An optional list of alternative identifiers for this individual. These should be in the form of rstcurie`s and hence have a corresponding :ref:`rstresource listed in the MetaData. These should not be used elsewhere in the phenopacket as this will break the assumptions required for using the id field as the primary identifier. This field is provided for the convenience of users who may have multiple mappings to an individual which they need to track.

date_of_birth

This element represents the date of birth of the individual as an ISO8601 UTC timestamp that is rounded down to the closest known year/month/day/hour/minute. For example:

  • “2018-03-01T00:00:00Z” for someone born on an unknown day in March 2018
  • “2018-01-01T00:00:00Z” for someone born on an unknown day in 2018
  • empty if unknown/ not stated.

See here for more information about timestamps.

The element is provided for use cases within protected networks, but it many situations the element should not be used in order to protect the privacy of the individual.
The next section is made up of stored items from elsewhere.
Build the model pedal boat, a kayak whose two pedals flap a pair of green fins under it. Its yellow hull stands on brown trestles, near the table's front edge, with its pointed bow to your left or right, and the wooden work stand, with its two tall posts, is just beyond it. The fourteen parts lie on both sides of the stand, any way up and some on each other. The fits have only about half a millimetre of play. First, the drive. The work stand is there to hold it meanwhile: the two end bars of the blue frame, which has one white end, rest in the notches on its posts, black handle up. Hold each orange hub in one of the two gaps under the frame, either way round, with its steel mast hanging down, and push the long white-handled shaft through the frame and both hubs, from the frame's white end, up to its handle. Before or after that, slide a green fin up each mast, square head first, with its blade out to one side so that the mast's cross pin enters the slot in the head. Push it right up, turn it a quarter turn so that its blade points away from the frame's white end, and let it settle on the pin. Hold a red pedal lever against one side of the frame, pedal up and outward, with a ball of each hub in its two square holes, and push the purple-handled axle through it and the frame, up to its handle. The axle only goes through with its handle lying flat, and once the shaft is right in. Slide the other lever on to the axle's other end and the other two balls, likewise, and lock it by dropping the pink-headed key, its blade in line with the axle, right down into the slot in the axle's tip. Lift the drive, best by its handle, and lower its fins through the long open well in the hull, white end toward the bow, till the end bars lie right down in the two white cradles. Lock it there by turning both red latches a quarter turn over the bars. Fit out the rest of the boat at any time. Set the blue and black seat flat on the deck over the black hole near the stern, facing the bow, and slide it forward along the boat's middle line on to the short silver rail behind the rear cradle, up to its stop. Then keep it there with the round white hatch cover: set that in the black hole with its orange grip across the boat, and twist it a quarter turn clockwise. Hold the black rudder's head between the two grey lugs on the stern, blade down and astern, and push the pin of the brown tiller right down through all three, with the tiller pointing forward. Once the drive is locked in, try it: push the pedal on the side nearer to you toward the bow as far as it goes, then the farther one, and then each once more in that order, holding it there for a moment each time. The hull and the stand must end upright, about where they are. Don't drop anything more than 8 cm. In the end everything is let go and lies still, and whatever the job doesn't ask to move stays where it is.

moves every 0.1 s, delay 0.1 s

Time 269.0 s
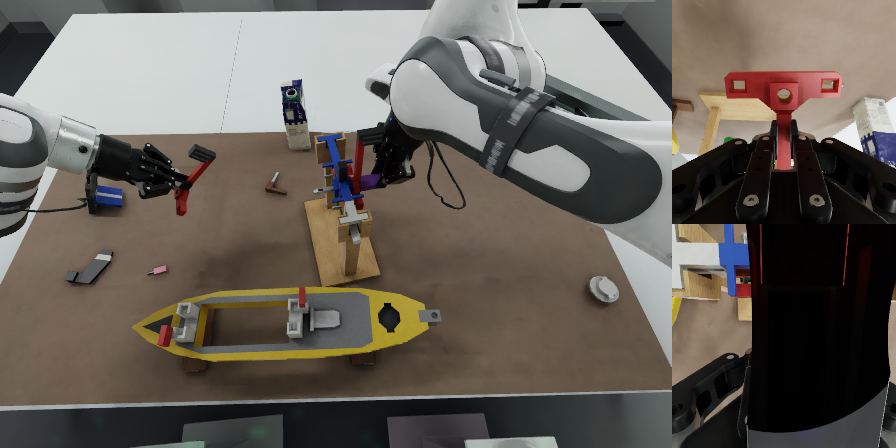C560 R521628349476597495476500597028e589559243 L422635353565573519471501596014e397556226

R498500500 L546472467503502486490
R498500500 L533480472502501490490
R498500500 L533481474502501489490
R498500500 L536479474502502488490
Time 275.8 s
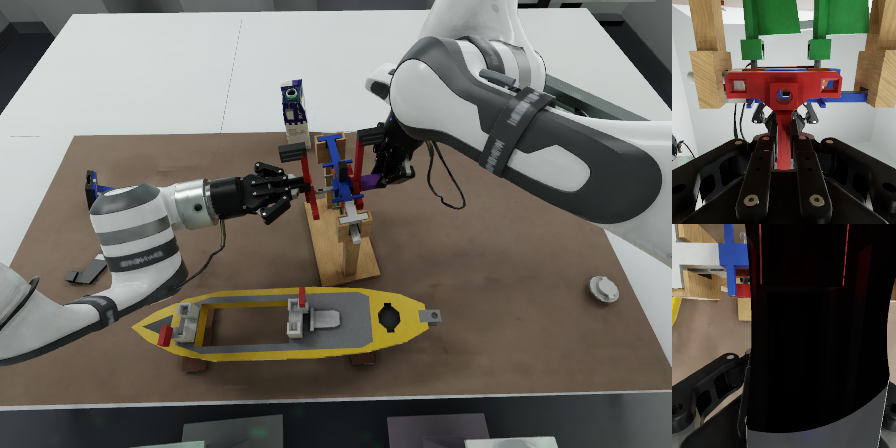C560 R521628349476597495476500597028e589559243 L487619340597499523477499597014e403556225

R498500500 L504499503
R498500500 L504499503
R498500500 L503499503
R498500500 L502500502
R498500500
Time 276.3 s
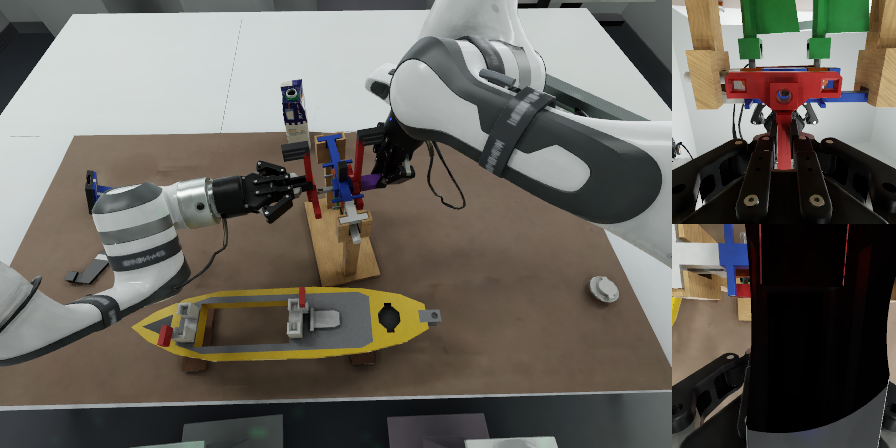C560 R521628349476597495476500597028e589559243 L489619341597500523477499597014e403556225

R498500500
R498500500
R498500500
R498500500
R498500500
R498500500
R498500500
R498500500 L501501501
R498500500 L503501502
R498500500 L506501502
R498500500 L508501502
Instead, the Age element should be preferred.

age

An age object describing the age of the individual at the time of collection of biospecimens or phenotypic observations reported in the current Phenopacket. It is specified using either an Age element, which can represent an Age in several different ways, or an AgeRange element, which can represent a range of ages such as 10-14 years (age can be represented in this was to protect privacy of study participants).

sex

Phenopackets make use of an enumeration to denote the phenotypic sex of an individual. See Sex.

karyotypic_sex

Phenopackets make use of an enumeration to denote the chromosomal sex of an individual. See KaryotypicSex.

taxonomy

For resources where there may be more than one organism being studied it is advisable to indicate the taxonomic identifier of that organism, to its most specific level. We advise using the codes from the NCBI Taxonomy resource. For instance, NCBITaxon:9606 is human (homo sapiens sapiens) and or NCBITaxon:9615 is dog.